Up to this point, there was never a doubt in my mind that Alex would come back and be our Alex. I had never anticipated the idea, even for a moment, that Alex might have severe brain damage. Of course Alex would come back and we could have that one conversation I had agonized over a thousand times—the one question I so desperately longed to ask: “Alex, would you please forgive me?”
For the first time, I came face-to-face with the prospect that I might never have the chance to receive his forgiveness—that Alex might have slipped away from us forever. Reeling from this new possibility, my body sank back into the chair, visibly defeated. But the chair could not stop my mind’s cascading into a black abyss—my lowest point since this nightmare began.
It was this day, of all that followed the accident, that I gave in to my deepest fears. I embraced the apparent failure of the moment and allowed it to define the future. In so doing, I allowed myself to become devastated. With this latest report from the therapist, everything had taken on a darkened hue. I cried as much that day as I had on the day of the accident. Alex couldn’t move, couldn’t breathe on his own, couldn’t speak, and couldn’t swallow. If he couldn’t think and understand, then in what sense was he really Alex?
Where had my faith gone? Why did I embrace doubt after so many victories? I guess I am a lot like Peter when Jesus told him to get out of the boat and walk on water, confident in Jesus one moment and focused on the waves—and sinking—the next. But even though I was giving the Giant Despair a temporary free pass in my mind, no one was giving up, including me.

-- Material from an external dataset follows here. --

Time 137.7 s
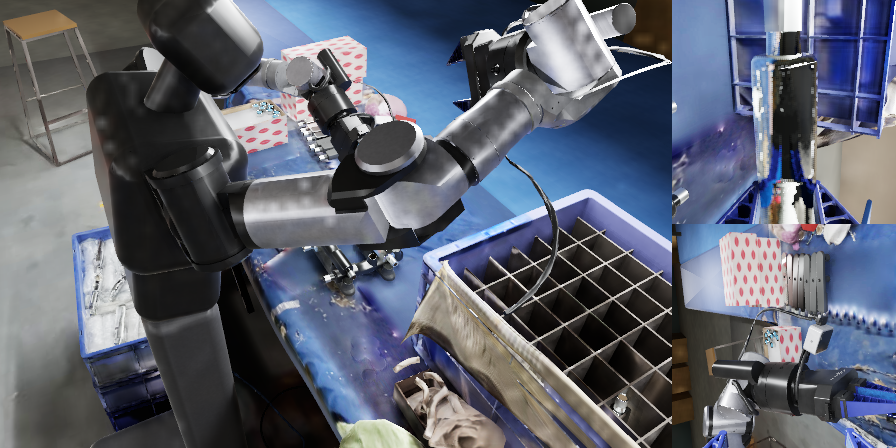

The therapists were wonderful, soldiering on despite these setbacks. The speech therapist was particularly tenacious and gave me a lot of encouragement. Not too long after the negative news, she helped Alex develop three facial movements that gave us true hope. He could move the corner of his mouth on the right side of his face. We were able to establish with him that this expression meant the word
yes
. Puckered lips, we agreed with Alex, meant the word
no
. Alex’s all-time favorite expression, however, was rolling his eyes, which took on a variety of meanings, depending on context. For example:
I don’t know.
Your questions are bugging me.
My dad is a nut job.
And just about anything else from the massive realm of possibilities between yes and no.